9.    Non-Solicitation of Customers

During performance and for a period of two (2) years after termination hereof, Subcontractor shall not directly or indirectly solicit, service or sell any products or services of the type provided hereunder, or any other products or services provided by Vision, to the Customer or any other customer of Vision, except as a subcontractor to, or in affiliation with, Vision.

10.    Confidential Information and Non-Disclosure

During the course of the work it may be necessary for the parties to release or convey information of a confidential or proprietary nature.   Such information shall be clearly identified by the disclosing party at the time of disclosure or within a reasonable time thereafter.

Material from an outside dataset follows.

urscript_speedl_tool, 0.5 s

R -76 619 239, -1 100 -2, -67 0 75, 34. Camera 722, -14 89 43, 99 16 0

For  a  period  of  twenty-four  (24)  months  following  the  date  of Agreement Execution, the parties may not disclose confidential or proprietary information to any third party, or use such information for any purpose, except as may be necessary for the performance of the work hereunder.

11.    Liens

Subcontractor hereby waives all rights to assert a mechanic's lien to the extent permissible by the laws of the State in which such property is located.

12.    Dispute Resolution

The parties shall attempt to resolve amicably any dispute, controversy or claim (“Claim”) arising out of or relating to this Agreement.  Any Claim not so resolved shall be settled in the Anne Arundel County, Maryland, area by binding arbitration in the English language in accordance with the United States Arbitration Act (Title 9, U.S. Code) and under the auspices and rules of the American Arbitration Association.

13.    Publicity

No publicity or advertising relating to the Agreement shall be released by Subcontractor without the prior written approval of Vision.

14.    Governing Law

Unless agreed otherwise in writing, the governing law for all Vision agreement shall be the State of Maryland. It is agreed by Subcontractor that all disputes will be resolved in the courts of Anne Arundel County, Maryland.